With Nigeria marking three years without a wild polio case, the continent could be declared free of the disease in 2020.
Africa heads into the last mile to be free of wild polio, say World Health Organization
Africa has passed a “milestone” threshold – three years with no case of wild poliovirus detected, declared the World Health Organization (WHO) last month. This three-year landmark sets in motion a comprehensive evaluation process by the Africa Regional Certification Commission to determine if the entire WHO African Region of 47 countries indeed can be declared to have eradicated wild poliovirus. Certification that the WHO African Region is free of wild polio is expected in early 2020.
The path to eradicating polio in Africa has been a “monumental effort”
“We are confident that soon we will be trumpeting the certification that countries have, once and for all, kicked polio out of Africa,” said Dr. Matshidiso Moeti, WHO Regional Director for Africa, on the WHO website.
If the evaluation process proves the wild virus is gone, Africa will join four of the WHO regions – the Americas, the Western Pacific, Europe and South-East Asia – in holding this distinction. It will leave only the WHO Eastern Mediterranean region still working to stop the virus.
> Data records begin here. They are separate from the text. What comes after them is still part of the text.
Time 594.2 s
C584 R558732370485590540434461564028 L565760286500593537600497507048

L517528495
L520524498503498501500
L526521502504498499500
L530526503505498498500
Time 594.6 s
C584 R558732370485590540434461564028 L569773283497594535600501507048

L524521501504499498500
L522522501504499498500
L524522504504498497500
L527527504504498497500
Dr. Moeti praised the continent’s resilience and strong commitment to stopping the virus in overcoming the tough challenges. “The path to eradicating polio in Africa has been a monumental effort of multinational coordination on an unprecedented scale, providing vaccinations to hundreds of millions of children and conducting immunisation campaigns in some of the most remote locations in the world, with vigilance and exhaustive surveillance to timely detect outbreaks, including among people on the move,” she said.
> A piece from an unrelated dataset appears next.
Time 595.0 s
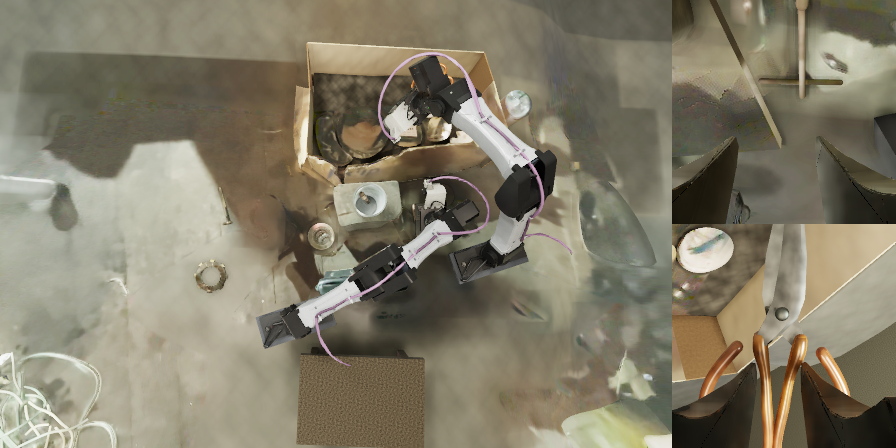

“It has involved men and women volunteering in the thousands, sometimes putting themselves in harm’s way, some even sacrificing their life for this work.”
She also noted that “these successes would not have been possible without the incredible perseverance of countries and partners in the Global Polio Eradication Initiative who have mobilised the financial and technical resources to get the job done.”
Despite the progress, a number of challenges remain
Last month’s acclaim came buttressed with caution for lingering challenges to immunisation coverage that are needed to protect communities from the rare non-wild polio strains that can emerge when a population is not thoroughly immunised.
Reaching every last child with lifesaving vaccines as well as strengthening surveillance and routine immunisation across the region will be essential to sustain the progress against wild polio and other strains.
Since the last wild polio case was detected on 21 August 2016 in Nigeria, for example, the Government has organised more than a dozen supplementary immunisation campaigns with oral polio vaccine, worked on strengthening routine immunisation, improved its polio surveillance networks and deployed innovative strategies (market vaccination, cross-border points and outreach to nomad populations) to reach more children with polio vaccines.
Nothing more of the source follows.